İngiltere'de 1 Mayıs'ta polise tekme atan eylemciler, buna rağmen
tepki vermeyen polisler gördüm. Marjinal gruplar masalına kimse
inanmıyor artık.

FİDAN ALDATMACASI
Orman Bakanı Gezi Parkı'nda sınırlı sayıda ağaç var diyerek
kesilmelerinin sorun olmayacağını işaret etti. İyi ya! Biz de sınırlı
sayıda ağaç olduğu için onları korumak istiyoruz. Tüm kentte sınırlı
sayıda ağaç, halkın ücretsiz kullanımına açık sınırlı sayıda park ve
yeşil alan olduğu için Gezi Parkı çok önemli diyoruz. Bakan olayı
kavrayamamış henüz, o kesin. Bir de şu fidan dikme meselesi var.
Başbakan'a bakarsanız çok ağaç dikmişler.
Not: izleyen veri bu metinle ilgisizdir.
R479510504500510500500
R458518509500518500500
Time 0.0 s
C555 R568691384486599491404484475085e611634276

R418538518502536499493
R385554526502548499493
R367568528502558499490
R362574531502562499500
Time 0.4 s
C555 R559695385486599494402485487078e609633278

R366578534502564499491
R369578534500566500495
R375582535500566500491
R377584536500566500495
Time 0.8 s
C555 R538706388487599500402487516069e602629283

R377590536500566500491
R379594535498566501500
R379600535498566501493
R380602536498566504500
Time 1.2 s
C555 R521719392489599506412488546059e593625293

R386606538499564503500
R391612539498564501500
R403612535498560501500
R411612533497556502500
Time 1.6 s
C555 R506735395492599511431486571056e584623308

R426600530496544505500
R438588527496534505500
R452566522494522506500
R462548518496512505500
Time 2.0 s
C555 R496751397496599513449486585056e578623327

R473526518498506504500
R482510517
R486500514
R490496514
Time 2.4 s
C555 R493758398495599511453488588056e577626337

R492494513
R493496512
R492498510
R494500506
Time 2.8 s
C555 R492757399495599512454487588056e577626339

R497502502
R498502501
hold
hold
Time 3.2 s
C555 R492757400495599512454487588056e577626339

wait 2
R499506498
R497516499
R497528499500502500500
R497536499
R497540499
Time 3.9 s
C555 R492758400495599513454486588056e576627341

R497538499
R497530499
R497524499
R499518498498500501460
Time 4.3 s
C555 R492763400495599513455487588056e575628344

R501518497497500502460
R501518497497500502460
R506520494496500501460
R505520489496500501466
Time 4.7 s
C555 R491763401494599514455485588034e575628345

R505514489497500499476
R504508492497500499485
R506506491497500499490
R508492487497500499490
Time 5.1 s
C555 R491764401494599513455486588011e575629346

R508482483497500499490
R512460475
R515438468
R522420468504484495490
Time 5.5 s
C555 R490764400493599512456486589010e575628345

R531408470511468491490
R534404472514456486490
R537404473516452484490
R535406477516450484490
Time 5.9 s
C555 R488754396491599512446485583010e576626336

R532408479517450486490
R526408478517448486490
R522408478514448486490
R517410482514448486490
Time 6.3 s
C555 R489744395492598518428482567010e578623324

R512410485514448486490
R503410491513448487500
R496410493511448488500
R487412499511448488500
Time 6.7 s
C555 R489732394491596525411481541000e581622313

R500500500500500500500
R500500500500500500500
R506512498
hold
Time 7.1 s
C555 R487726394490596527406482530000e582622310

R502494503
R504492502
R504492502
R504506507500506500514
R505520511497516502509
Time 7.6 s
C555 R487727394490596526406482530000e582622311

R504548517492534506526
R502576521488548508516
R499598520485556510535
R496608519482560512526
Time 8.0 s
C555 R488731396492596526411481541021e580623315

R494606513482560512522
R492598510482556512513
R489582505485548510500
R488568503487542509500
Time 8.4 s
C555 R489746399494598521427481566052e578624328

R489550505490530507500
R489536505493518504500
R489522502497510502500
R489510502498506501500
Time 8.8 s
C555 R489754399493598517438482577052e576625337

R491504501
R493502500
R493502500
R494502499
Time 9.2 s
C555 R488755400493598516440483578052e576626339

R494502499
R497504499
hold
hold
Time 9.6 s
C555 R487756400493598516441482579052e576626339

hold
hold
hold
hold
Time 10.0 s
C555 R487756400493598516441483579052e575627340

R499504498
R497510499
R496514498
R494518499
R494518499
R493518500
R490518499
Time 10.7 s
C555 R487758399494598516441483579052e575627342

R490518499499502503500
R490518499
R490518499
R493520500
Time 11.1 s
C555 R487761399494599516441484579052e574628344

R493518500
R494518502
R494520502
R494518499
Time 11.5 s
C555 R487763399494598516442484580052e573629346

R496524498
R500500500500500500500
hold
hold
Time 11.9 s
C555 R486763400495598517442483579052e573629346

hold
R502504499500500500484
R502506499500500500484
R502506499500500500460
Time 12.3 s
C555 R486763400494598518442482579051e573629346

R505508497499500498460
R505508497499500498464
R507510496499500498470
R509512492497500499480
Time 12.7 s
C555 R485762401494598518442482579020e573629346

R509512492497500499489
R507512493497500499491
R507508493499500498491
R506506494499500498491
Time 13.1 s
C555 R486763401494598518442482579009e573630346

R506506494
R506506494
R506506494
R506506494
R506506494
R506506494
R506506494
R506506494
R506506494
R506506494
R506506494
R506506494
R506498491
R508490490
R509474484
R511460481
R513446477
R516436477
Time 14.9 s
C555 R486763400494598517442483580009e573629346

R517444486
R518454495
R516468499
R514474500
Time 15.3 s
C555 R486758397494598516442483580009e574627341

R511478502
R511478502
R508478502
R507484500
Kesilen ağacın yerine 100
katını dikseniz ne olur? O fidanlar ağaç oluncaya kadar yıllar gerek,
yetişmiş bir ağacı kestiğinizde üzerinde yaşamaya başlamış onlarca
hayatı da öldürürsünüz; ikisi aynı şey değil. Kaldı ki, bizim
kentlerin merkezleri çorak, kentin dışına ağaç diksen ne olur dikmesen
ne olur? Mesele kentin içindeki yeşil alanları korumak.

Orman Bakanı Veysel Eroğlu, Başbakan Tayyip Erdoğan. Bilin ki, altında
kan döktürttüğünüz Gezi Parkı'ndaki yaşlı çınar ağacının bir yaprağı
kadar faydanız olmadı şu dünyaya, memlekete. Ağaçlar temiz havamızın
kaynağı oldular, kesmeye çalıştığınız o ağaçlar şu an bile size
oksijen üretiyor. Sizin tek yaptığınız ise temiz havayı biber gazıyla
kirletmek, insanları zehirlemek oldu. Ben devlet adamı olsaydım ve
biri bana bunu söyleseydi üzülürdüm. Polislerinizi, elinde
tencere-tava sokağa çıkan insanların üzerine gönderdiğinizi gördüm. O
yüzden üzüleceğinizi sanmıyorum. Vicdan kaybolunca zor bulunurmuş.
Gezi Parkı sizin "Sırat Köprü"nüzdü. Geçemediniz, diğer tarafı bilemem
ama bu dünyada cennet size artık çok uzak.